A Comissão de Inquérito da Câmara dos Deputados dos Estados Unidos apontou que agentes federais detectaram os planos dos invasores com antecedência. Sabiam que integrantes do grupo extremista Proud Boys tinham a intenção de cometer atos violentos em Washington.
Mas o chefe de polícia da capital não se preparou para conter os manifestantes e, agora, está sob investigação e suspeita de ter relações estreitas com os líderes do Proud Boys.
Além da equipe de promotores e dos agentes do FBI, a investigação, que entra agora no terceiro ano de trabalho, também conta com a ajuda de investigadores voluntários que reviram a internet em busca de provas.
São organizações e indivíduos que vasculharam mais de 5,1 mil perfis do Facebook, 1,4 mil contas do YouTube, 600 perfis do Instagram, 1,6 mil contas do Twitter, outras 200 do Rumble e mais 900 do TikTok.
Mais de 100 pessoas que estavam na lista de agentes violentos da invasão do Capitólio, compilada pelo FBI, foram identificadas por esses voluntários.
O FBI está analisando mais de 30 mil vídeos de câmeras de policiais e de segurança. Ao todo, são mais de 9 terabytes de informação.
No Brasil, o influenciador Felipe Neto tomou a iniciativa de usar a conta que tem no Twitter para convidar outros brasileiros a ajudar a identificar as pessoas que participaram da invasão e do quebra-quebra nos prédios públicos de Brasília.
Enquanto 860 detidos nos Estados Unidos foram indiciados por entrar e permanecer em uma área restrita do governo federal, 50 foram acusados por conspiração.
São dois crimes de gravidade distinta com penas também diferentes. O julgamento do líder do grupo de extrema direita Oath Keepers foi observado de perto por promotores públicos e por advogados de outras lideranças e organizações radicais.
Stewart Rhodes é o fundador dos Oath Keepers
Reuters via BBC
Stewart Rhodes, o homem de 57 anos que usa um tapa olho e lidera o Oath Keepers, já foi condenado por sedição.
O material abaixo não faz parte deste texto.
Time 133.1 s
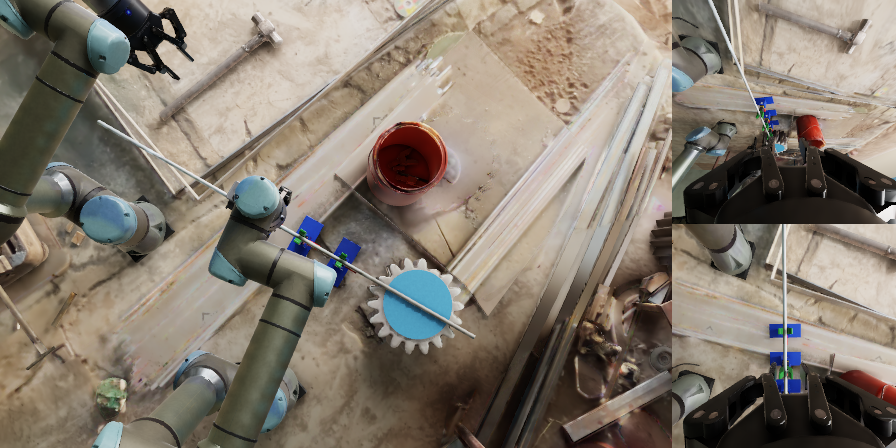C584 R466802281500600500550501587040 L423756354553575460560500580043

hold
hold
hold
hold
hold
Outros quatro membros do Oath Keepers estão no banco dos réus no momento em Washington.
O promotor Troy Edwards abriu o julgamento deles acusando os quatro de terem aceitado o convite de Rhodes para perverter a ordem constitucional e tentar barrar a transição pacífica de poder à força.
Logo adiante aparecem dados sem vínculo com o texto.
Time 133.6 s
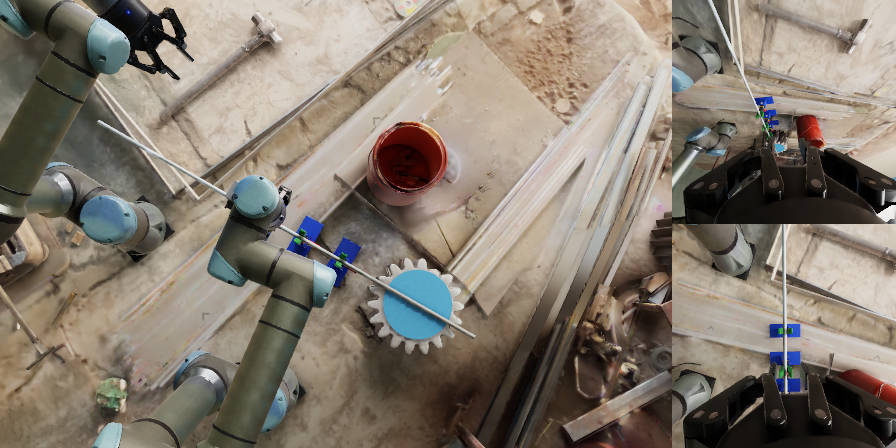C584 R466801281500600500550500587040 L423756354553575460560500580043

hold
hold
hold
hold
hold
Segundo Edwards, eles estavam em contato direto com o líder Stewart Rhodes e tinham a intenção de promover uma guerra civil para manter Trump no poder.
Stewart Rhodes e o braço direito dele, Kelly Meggs, líder do grupo na Flórida, foram condenados por um júri popular, no dia 29 de novembro, depois de dois meses de julgamento.
A acusação que pesou contra eles é a mais séria já apresentada na Justiça até o momento nos processos ligados à invasão do Capitólio. Eles foram condenados por conspirar e organizar a sedição.
Outros três membros do grupo também foram julgados com eles, mas não foram condenados por tentativa de sedição e, sim por conspirar para obstruir o trabalho do Congresso que confirmava a vitória eleitoral do presidente Joe Biden. Eles podem ser condenados a até 20 anos de prisão.
Ataque à democracia
A Justiça ainda não marcou a audiência na qual a sentença de todos eles será anunciada, mas Rhodes ainda tem a chance de negociar uma pena em troca de informações que levem à condenação de outros responsáveis. Se ele não aproveitar essa oportunidade, pode passar o resto da vida na cadeia.
Durante o julgamento de Rhodes, os jurados viram imagens de membros do grupo desembarcando em um hotel da Virgínia e estocando ali um arsenal de armas e munições que, diziam, poderiam ser usados e levados de barco para a capital do país.
Membros do Proud Boys também estão sendo julgados. O líder da organização, Henry Tarrio, não estava em Washington quando a invasão do Capitólio aconteceu. Mas observava tudo de um quarto de hotel em Baltimore, em Maryland. Ele também é acusado de conspirar para cometer sedição.
O trabalho da promotoria é, novamente, convencer os 12 membros do júri popular que não houve uma explosão espontânea no dia 6 de janeiro de 2021 e, sim, um ataque premeditado à democracia.
A seleção do júri popular levou duas semanas e os primeiros depoimentos do caso serão ouvidos na terça-feira (10/1).
Eles são acusados de coordenar a movimentação de 200 a 300 pessoas dentro e fora do Capitólio no dia 6. Até agora, 48 integrantes do Proud Boys já foram indiciados, 16 admitiram culpa e alguns estão colaborando com as investigações, fornecendo informações.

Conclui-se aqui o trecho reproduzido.